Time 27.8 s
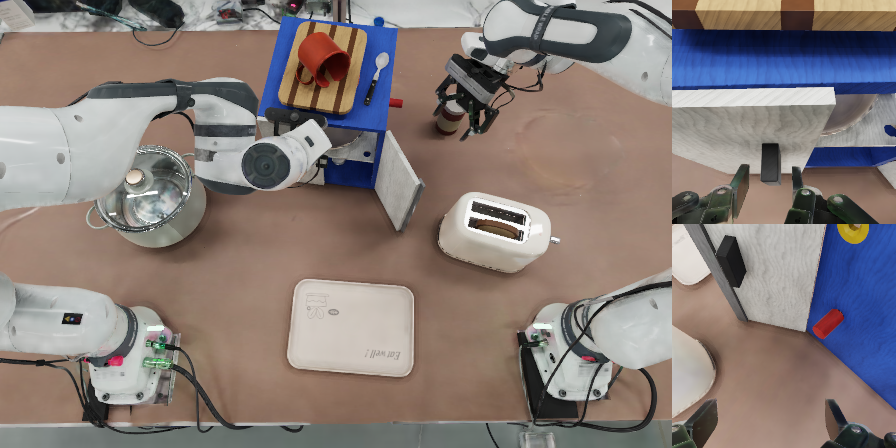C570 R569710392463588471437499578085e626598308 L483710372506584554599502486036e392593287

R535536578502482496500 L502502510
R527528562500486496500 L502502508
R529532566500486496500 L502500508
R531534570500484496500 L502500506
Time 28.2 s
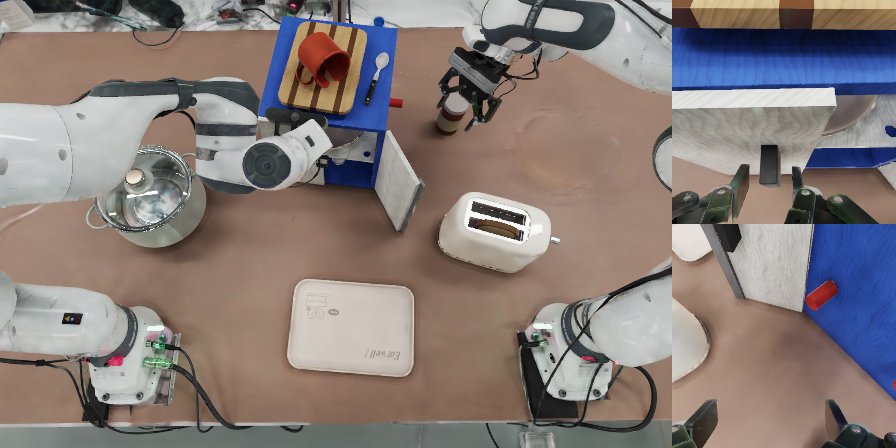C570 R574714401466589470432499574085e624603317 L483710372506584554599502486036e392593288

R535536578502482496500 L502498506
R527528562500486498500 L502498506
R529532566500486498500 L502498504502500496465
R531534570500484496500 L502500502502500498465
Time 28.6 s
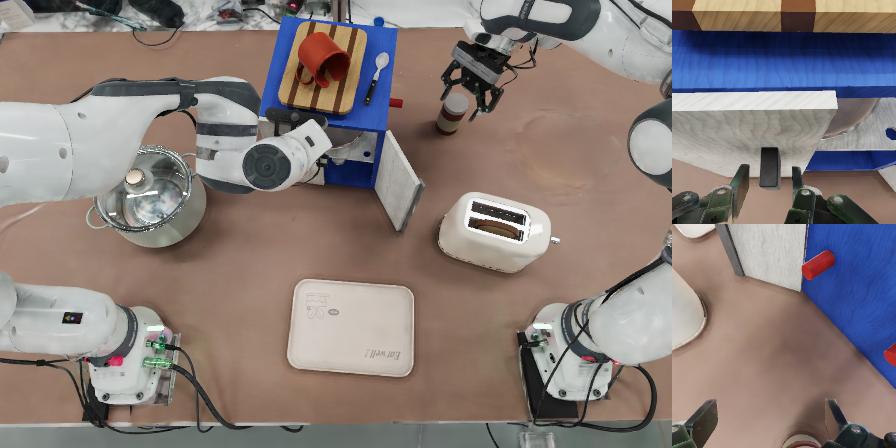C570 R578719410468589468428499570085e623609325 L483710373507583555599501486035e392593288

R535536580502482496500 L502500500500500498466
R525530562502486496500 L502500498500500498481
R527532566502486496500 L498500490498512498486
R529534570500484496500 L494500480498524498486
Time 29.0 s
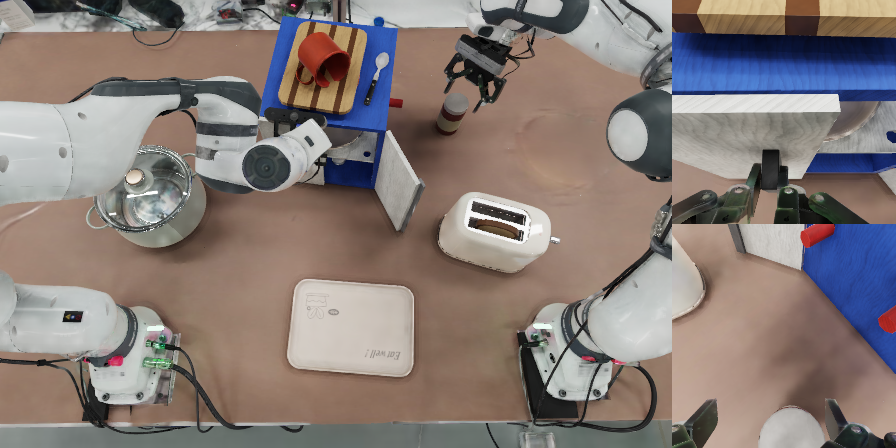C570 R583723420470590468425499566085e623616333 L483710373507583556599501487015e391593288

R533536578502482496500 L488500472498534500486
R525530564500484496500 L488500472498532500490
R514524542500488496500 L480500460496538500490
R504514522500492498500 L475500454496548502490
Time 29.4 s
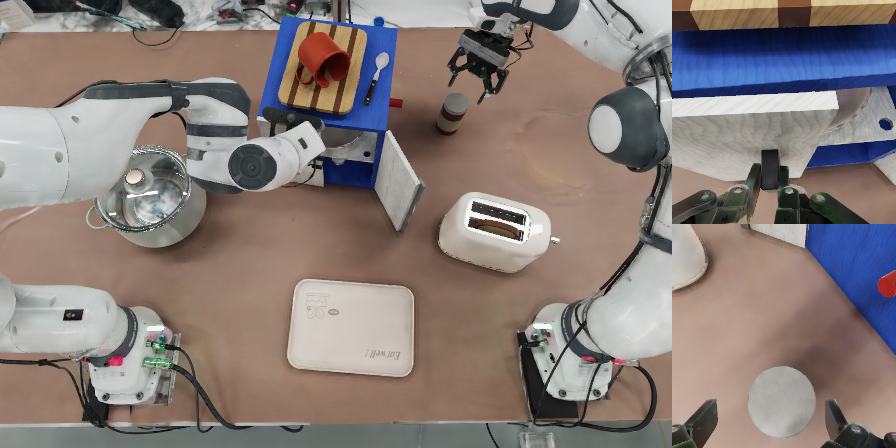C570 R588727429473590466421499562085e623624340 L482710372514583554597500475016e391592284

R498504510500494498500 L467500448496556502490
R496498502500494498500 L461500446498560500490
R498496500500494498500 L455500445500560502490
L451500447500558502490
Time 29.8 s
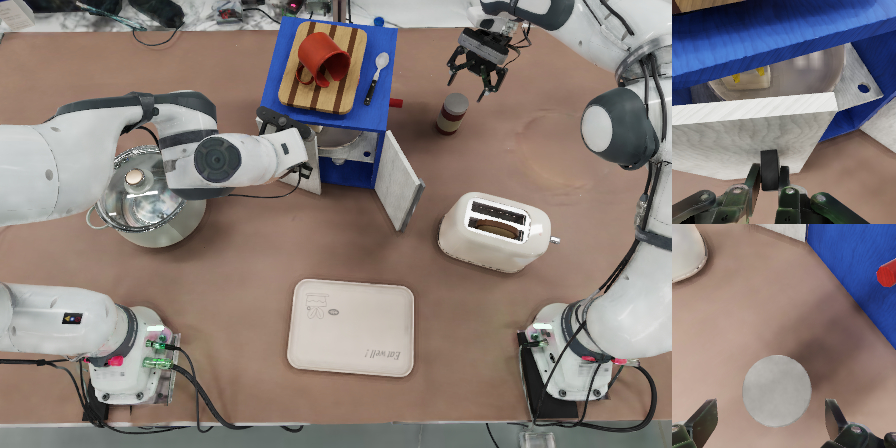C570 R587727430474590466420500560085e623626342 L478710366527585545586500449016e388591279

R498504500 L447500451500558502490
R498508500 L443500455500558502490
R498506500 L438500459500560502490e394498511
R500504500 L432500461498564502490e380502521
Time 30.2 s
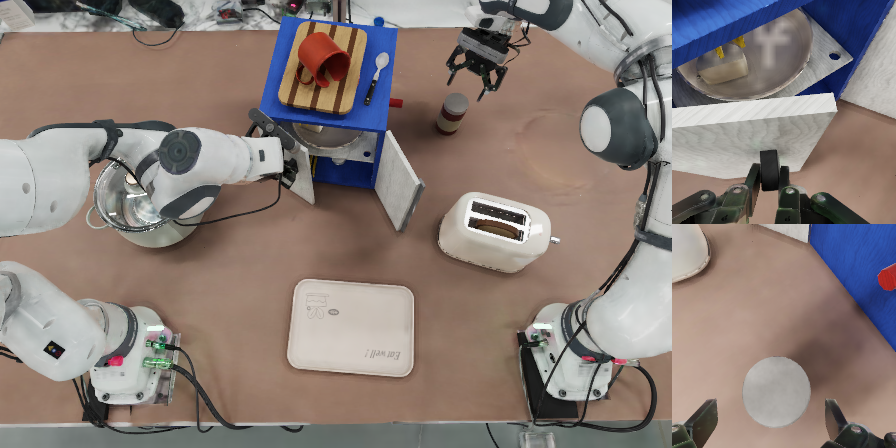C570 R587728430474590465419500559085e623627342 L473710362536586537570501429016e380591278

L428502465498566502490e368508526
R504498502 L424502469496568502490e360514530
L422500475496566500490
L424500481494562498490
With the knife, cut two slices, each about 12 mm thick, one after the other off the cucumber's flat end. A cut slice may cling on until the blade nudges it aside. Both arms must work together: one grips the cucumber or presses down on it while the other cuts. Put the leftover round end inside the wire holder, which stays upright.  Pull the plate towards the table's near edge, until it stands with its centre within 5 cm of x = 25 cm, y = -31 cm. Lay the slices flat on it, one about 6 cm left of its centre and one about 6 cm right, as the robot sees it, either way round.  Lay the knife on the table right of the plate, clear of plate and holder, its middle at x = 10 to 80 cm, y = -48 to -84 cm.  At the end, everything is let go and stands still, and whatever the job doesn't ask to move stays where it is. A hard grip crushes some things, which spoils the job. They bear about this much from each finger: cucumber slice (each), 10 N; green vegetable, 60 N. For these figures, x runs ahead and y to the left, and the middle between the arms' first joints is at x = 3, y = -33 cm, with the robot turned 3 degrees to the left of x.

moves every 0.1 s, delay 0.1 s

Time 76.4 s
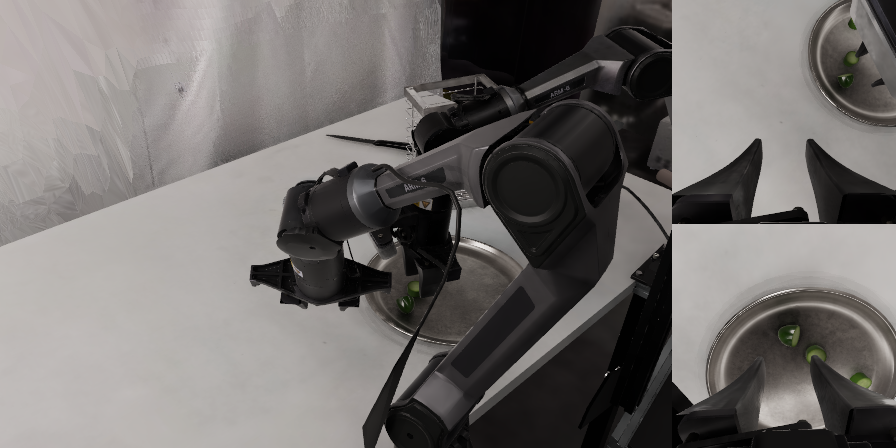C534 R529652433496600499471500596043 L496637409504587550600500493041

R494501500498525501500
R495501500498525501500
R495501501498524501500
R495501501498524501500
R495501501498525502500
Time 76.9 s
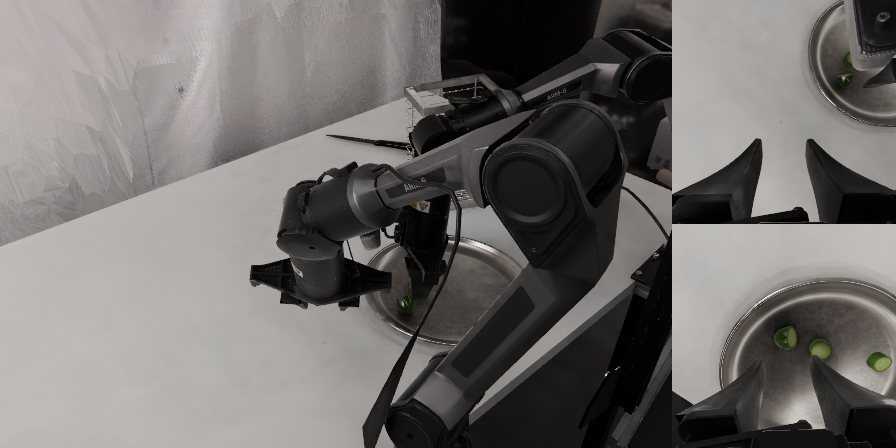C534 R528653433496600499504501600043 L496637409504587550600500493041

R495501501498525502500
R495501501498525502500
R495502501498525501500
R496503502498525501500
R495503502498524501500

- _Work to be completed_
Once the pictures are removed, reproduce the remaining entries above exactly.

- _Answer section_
Time 27.8 s
C570 R569710392463588471437499578085e626598308 L483710372506584554599502486036e392593287

R535536578502482496500 L502502510
R527528562500486496500 L502502508
R529532566500486496500 L502500508
R531534570500484496500 L502500506
Time 28.2 s
C570 R574714401466589470432499574085e624603317 L483710372506584554599502486036e392593288

R535536578502482496500 L502498506
R527528562500486498500 L502498506
R529532566500486498500 L502498504502500496465
R531534570500484496500 L502500502502500498465
Time 28.6 s
C570 R578719410468589468428499570085e623609325 L483710373507583555599501486035e392593288

R535536580502482496500 L502500500500500498466
R525530562502486496500 L502500498500500498481
R527532566502486496500 L498500490498512498486
R529534570500484496500 L494500480498524498486
Time 29.0 s
C570 R583723420470590468425499566085e623616333 L483710373507583556599501487015e391593288

R533536578502482496500 L488500472498534500486
R525530564500484496500 L488500472498532500490
R514524542500488496500 L480500460496538500490
R504514522500492498500 L475500454496548502490
Time 29.4 s
C570 R588727429473590466421499562085e623624340 L482710372514583554597500475016e391592284

R498504510500494498500 L467500448496556502490
R496498502500494498500 L461500446498560500490
R498496500500494498500 L455500445500560502490
L451500447500558502490
Time 29.8 s
C570 R587727430474590466420500560085e623626342 L478710366527585545586500449016e388591279

R498504500 L447500451500558502490
R498508500 L443500455500558502490
R498506500 L438500459500560502490e394498511
R500504500 L432500461498564502490e380502521
Time 30.2 s
C570 R587728430474590465419500559085e623627342 L473710362536586537570501429016e380591278

L428502465498566502490e368508526
R504498502 L424502469496568502490e360514530
L422500475496566500490
L424500481494562498490
With the knife, cut two slices, each about 12 mm thick, one after the other off the cucumber's flat end. A cut slice may cling on until the blade nudges it aside. Both arms must work together: one grips the cucumber or presses down on it while the other cuts. Put the leftover round end inside the wire holder, which stays upright.  Pull the plate towards the table's near edge, until it stands with its centre within 5 cm of x = 25 cm, y = -31 cm. Lay the slices flat on it, one about 6 cm left of its centre and one about 6 cm right, as the robot sees it, either way round.  Lay the knife on the table right of the plate, clear of plate and holder, its middle at x = 10 to 80 cm, y = -48 to -84 cm.  At the end, everything is let go and stands still, and whatever the job doesn't ask to move stays where it is. A hard grip crushes some things, which spoils the job. They bear about this much from each finger: cucumber slice (each), 10 N; green vegetable, 60 N. For these figures, x runs ahead and y to the left, and the middle between the arms' first joints is at x = 3, y = -33 cm, with the robot turned 3 degrees to the left of x.

moves every 0.1 s, delay 0.1 s

Time 76.4 s
C534 R529652433496600499471500596043 L496637409504587550600500493041

R494501500498525501500
R495501500498525501500
R495501501498524501500
R495501501498524501500
R495501501498525502500
Time 76.9 s
C534 R528653433496600499504501600043 L496637409504587550600500493041

R495501501498525502500
R495501501498525502500
R495502501498525501500
R496503502498525501500
R495503502498524501500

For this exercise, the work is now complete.